Real Athens, mainly Pound was extremely highly eccentric and yes, he spoke his mind. He was an American as Babe Ruth and it is said that if he was paid it was probably $5. or a sandwich. Point is the effect of his “broadcasts” was pretty much non-existent and mainly, this activity is pretty minor when compared with body of his literary work, which is quite substantial. He is the sumo wrestler of US intellectuals, and mentored four major authors including James Joyce and Ernest Hemingway (and I forget who else). He father worked for the U.S. Mint circa 1880 and Pound had a peculiar and demanding sense of “sound money.” He also saw behind the political machine of WW2. Hence, they wanted his head.

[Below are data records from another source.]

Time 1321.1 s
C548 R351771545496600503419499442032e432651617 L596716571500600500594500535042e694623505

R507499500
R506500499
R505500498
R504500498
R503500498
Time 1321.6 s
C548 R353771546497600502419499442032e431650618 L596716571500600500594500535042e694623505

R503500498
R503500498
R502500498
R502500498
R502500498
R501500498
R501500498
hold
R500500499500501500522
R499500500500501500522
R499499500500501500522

He didn’t fit the script. Such a trouble maker he was, in Italy (fascism!) during WW2 and speaking against the war. You may wish to note, and I think it is important, I think he was in Italy before the war began. So you can see how it might have snowballed. Some call it treason. Some call it speaking your mind. To a high eccentric with personal-intellectual integrity, they probably do not care where their feet are standing when they speak their mind. For a patriot, all the more important.

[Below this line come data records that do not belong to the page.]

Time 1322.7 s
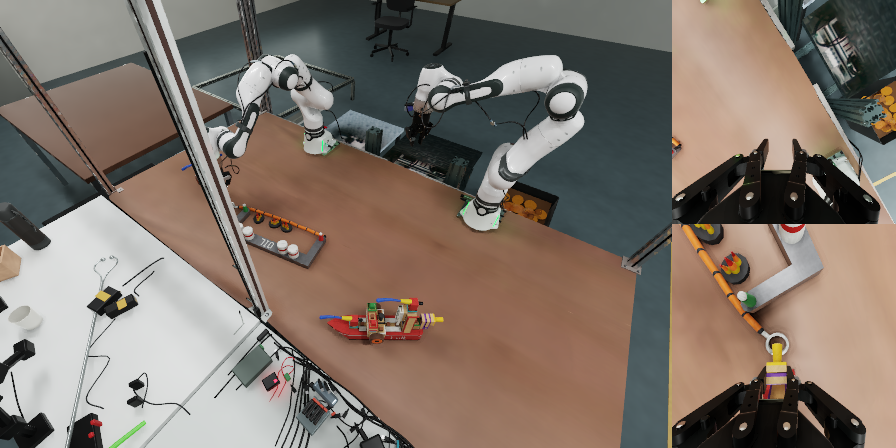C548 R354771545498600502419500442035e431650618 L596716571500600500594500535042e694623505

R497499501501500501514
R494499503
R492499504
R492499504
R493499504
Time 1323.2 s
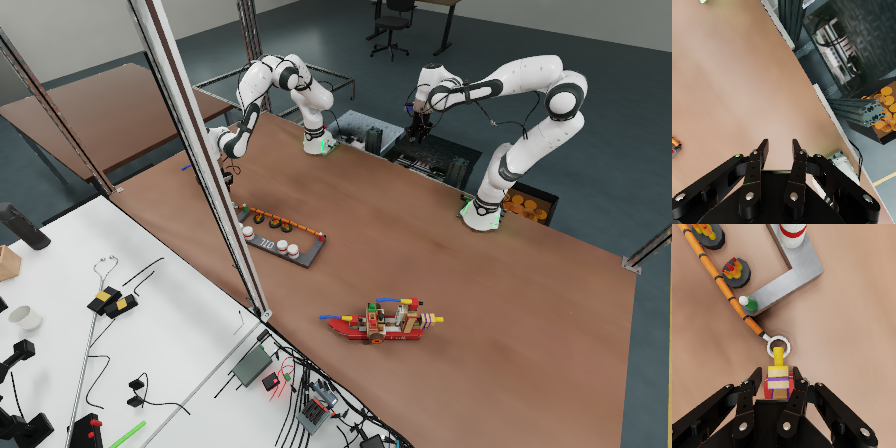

Who’s the fascist now? with your internet monopoly companies and narrow ownership of major broadcast media, you might want to question this when the monopoly internet provider has enough cash to buy NBC and then fire half of the staff of the Tonight Show to save some money. I don’t know about you, if I want a wired internet connection I do not have any choice but to pay them. There is no other provider. After Reagan threw out the anti-trust laws, you’re just supposed to go along with it. ps seen any testing lately? here… testing … testing…. here… kitty… kitty….

Road Scholar

November 11th, 2012
10:42 am

Lexi

November 11th, 2012
10:44 am

Hey Private Citizen:
I wasn’t defending the Fordham College Repubs; merely criticizing the institutional compulsion to stifle unpopular speech. Seems like the repubs who caved were rather weenie like. And, as Jerry Springer and others teach, screeching trumps refuting arguments with facts and logic.

Real Athens

November 11th, 2012
10:46 am

Pound was a narcissist of the highest order, ever compounded by his brilliance. Even he realized this in his old age, admitting as much to Allen Ginsburg:

“My own work does not make sense. A mess … my writing, stupidity and ignorance all the way through … the intention was bad, anything I’ve done has been an accident, in spite of my spoiled intentions the preoccupation with stupid and irrelevant matters … but my worst mistake was the stupid, suburban, anti-Semitic prejudice, all along that spoiled everything. … I found after 70 years that I was not a lunatic but a moron. I should have been able to do better. … It’s all doubletalk … it’s all tags and patches … a mess.”

Private Citizen

November 11th, 2012
10:53 am

Real Athens, clearly you’re no dummy, but I think it inappropriate to characterize Pound as touting Hitler. I just checked some on the internet, and apparently Pound referenced Hitler when talking about the Americans, basically saying that in effect the Americans were working for Hitler. Out of 500 or 800 pages of transcript, this is likely a minutiae. I wonder why you zero in on it within a sentence or two? What do I care what Ezra Pound said about Hitler? I guess, like the Marquis de Sade must have said some mean things to they threw him in prison, too, and even named a word after him for meanness. I guess my point is that Pound is pretty much not taught in university, great, sideways or otherwise. You’re the “real” deal from the location of the major land grant university in Georgia and you’ve already dismissed him. How easy it is to terminate individuals. You might want to think about that if you enjoy a rich intellectual landscape.

Rob in the Mountains

November 11th, 2012
11:00 am

In the EARLY 70’s both Lester Maddox and Andrew Young spoke at “my” Georgia State University and neither was prohibited from stating their own brand of political opinion. Time decided the relevance of both men and the same will be said of Ann Coulter in the not-too-distant future. The Jesuit Order will endure long after the memory of “Acid Ann” fades into dust.